What is it like in your hospital right now?

Nurses COVID

Updated:   Published

I'm PRN and have been on call because of low census. I know we have COVID and r/o COVID patients; I'm actually "assigned" to the COVID floor, but because of my status + elective surgeries canceled + people avoiding the hospital, our census is low.

I wonder what it will look like a week or 2 from now.

In the Denver Metro area for reference!

On 3/25/2020 at 7:15 PM, brap740 said:

P

Put your foot down and tell them to write you up.

Take it to the media, it can be anonymous.....and wait.

Specializes in Peds, Med-Surg, Disaster Nsg, Parish Nsg.

Bumping this thread up to see what kind of changes have occurred in your hospital since the time this was posted 4 months ago. It is interesting reading through some of these earlier threads to see what we have gone through.

If you respond, please post the state or city where you are located.

I am in Tennessee and the numbers are going up. Our hospital in the designated "COVID hospital" for our area. Some smaller community hospitals have closed down for admissions and staff has been moved to our hospital to be able to open more COVID units.

Specializes in Cardiology.
13 hours ago, tnbutterfly - Mary said:

Bumping this thread up to see what kind of changes have occurred in your hospital since the time this was posted 4 months ago. It is interesting reading through some of these earlier threads to see what we have gone through.

If you respond, please post the state or city where you are located.

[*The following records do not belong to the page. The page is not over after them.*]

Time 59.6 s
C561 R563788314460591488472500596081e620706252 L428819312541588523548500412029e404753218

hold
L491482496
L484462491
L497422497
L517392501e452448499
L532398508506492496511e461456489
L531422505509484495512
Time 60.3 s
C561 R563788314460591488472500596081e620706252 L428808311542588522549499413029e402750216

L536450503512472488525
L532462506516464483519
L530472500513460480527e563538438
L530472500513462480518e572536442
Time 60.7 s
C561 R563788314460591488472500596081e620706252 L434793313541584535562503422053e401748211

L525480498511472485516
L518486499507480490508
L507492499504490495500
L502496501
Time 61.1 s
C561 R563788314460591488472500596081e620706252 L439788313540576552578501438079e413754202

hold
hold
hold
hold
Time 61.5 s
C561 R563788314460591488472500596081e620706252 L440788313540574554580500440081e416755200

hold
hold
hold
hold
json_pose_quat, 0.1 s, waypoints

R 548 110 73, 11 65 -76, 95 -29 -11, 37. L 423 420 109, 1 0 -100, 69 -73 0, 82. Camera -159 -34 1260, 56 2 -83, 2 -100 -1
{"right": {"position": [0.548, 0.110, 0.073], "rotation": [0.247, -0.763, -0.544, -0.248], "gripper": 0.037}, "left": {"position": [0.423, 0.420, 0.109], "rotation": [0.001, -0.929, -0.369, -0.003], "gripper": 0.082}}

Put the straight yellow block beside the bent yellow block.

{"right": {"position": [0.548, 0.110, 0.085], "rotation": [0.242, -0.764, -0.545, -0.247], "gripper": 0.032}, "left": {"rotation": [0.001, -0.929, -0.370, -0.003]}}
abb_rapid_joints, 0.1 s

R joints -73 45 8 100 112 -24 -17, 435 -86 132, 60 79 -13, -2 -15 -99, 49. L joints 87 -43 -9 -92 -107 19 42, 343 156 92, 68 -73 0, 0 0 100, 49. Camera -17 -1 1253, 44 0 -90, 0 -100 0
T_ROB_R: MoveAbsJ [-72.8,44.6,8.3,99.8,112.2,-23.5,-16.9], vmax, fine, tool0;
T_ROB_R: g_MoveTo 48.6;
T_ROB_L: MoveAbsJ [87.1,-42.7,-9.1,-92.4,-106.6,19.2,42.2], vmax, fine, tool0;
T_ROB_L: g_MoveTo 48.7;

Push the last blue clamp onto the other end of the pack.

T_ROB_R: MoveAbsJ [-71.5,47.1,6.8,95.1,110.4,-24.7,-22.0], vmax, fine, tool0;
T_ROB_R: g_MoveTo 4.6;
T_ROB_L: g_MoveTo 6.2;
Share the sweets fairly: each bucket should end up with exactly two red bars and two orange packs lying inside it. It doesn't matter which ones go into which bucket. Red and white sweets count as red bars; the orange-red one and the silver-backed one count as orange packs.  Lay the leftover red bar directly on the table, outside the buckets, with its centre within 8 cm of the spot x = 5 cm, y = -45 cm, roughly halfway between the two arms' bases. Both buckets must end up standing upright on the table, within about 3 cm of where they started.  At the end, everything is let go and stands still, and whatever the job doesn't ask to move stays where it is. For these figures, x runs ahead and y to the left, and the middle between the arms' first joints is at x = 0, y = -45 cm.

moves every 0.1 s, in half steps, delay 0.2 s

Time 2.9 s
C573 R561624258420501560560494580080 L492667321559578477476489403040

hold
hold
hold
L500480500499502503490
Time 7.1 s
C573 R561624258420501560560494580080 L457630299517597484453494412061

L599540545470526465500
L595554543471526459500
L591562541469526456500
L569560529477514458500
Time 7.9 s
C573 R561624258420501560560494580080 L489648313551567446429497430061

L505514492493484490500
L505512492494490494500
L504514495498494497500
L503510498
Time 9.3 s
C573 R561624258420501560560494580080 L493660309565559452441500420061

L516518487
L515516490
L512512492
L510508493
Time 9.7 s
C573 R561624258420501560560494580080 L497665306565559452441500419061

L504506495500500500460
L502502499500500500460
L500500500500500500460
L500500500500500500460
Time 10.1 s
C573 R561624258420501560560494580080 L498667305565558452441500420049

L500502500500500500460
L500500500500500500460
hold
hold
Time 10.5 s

I am in Tennessee and the numbers are going up. Our hospital in the designated "COVID hospital" for our area. Some smaller community hospitals have closed down for admissions and staff has been moved to our hospital to be able to open more COVID units.

My floor is still the covid unit. It was the cardiac floor (and really the only specialty unit in the hospital that wasn't an ICU). As a result some of us are taking care of cardiac pt's on one of the gen med floors but there is no cardiology team anymore. If they need to see cardiology then a consult is placed and a fellow and attending see them. The primary team is gen med (which is a huge pain).

CT here. We had a big surge back in March/April where most of the hospital was turned into COVID, including the creation of 2 auxiliary ICUs, cancellation of all non-emergent surgeries, having the telemetry floor take many non-COVID patients who would normally be in critical care areas, oncology moved to another building, rehab closed, strict no visitors policy, etc.

Now our hospital is largely back to pre-COVID census. The auxiliary ICUs have been dismantled. Elective surgeries are back on (though with a mandatory COVID test for patients beforehand). Everyone who comes through the ED gets a rapid COVID test. Everyone wears masks, but we now have visitors returning to the hospital, albeit for limited visiting hours. Our units are mostly back to their pre-COVID specialties with the exception of half of one general medicine floor that remains the COVID r/o floor, and is the only floor where visitors are still not allowed.

We still have temperature checks at the entrance, and must answer questions about symptoms, tylenol/advil use, and recent travel to hot spot states that are subject to quarantine.

We could surge again and revert to some or all of the policies we had back in the Spring, but for the moment, I think we're in the "new normal."

We started elective procedures again in June and opened to limited visiting at the beginning of July. We are masked/goggled at all times. We never closed the 2 dedicated COVID floors. My area is surging and the hospital is starting to fill up. We have back up plans but are okay for now. If this keeps up though we are going to be in trouble in about 3-4 weeks.